Copy files from the local machine to the GCP instance:
gcloud compute scp --compress /Users/user/Documents/develop/python/.../*.py fvm:~/<folder>

Unzip files on the remote machine:
gcloud compute ssh fml -- 'unzip ~/<folder>/data.zip -d ~/<folder>'

Compress the result files on the remote machine:
zip -r data.zip <folder>

Copy the compressed files to the local machine:
gcloud compute scp --compress fvm:~/<folder>/data.zip /Users/user/Documents/develop/<folder>/data.zip

If you plan to push a GPU-enabled Docker image to the VM, you should publish it first:

docker build -f tf2_gpu.dockerfile --force-rm --tag tf2.3_gpu:1.0 .
docker images -a
docker tag tf2.3_gpu:1.0 asia.gcr.io/<GCP project name>/tf2.3_gpu
docker push asia.gcr.io/<GCP project name>/tf2.3_gpu

Connecting to the docker image (from the remote machine)

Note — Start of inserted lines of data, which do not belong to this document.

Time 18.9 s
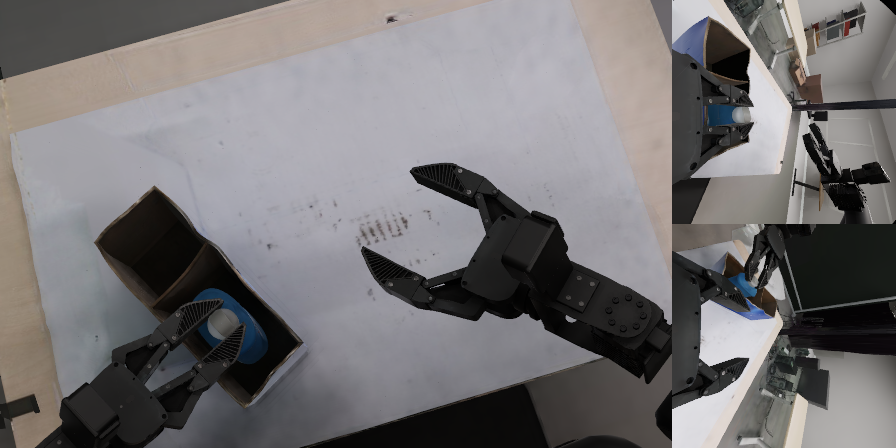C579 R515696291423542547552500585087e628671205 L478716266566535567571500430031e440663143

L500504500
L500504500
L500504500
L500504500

docker run -it asia.gcr.io/<GCP Project name>/tf2.3_gpu sh

remove the previous docker instance

docker rm tf23gpu

Run a python file on the Docker image with a shared filesystem (GCP remote machine and the Docker image), using the -v command with the following format

-v [host-src:]container-dest[:<options>]

docker run --name=tf23gpu --gpus all --runtime=nvidia -d -v ~/auto:/usr/src/app/auto asia.gcr.io/<GCP project name>/tf2.3_gpu python3 <python filename>.py -<param1>=<value1> -<param2>=<value2> ...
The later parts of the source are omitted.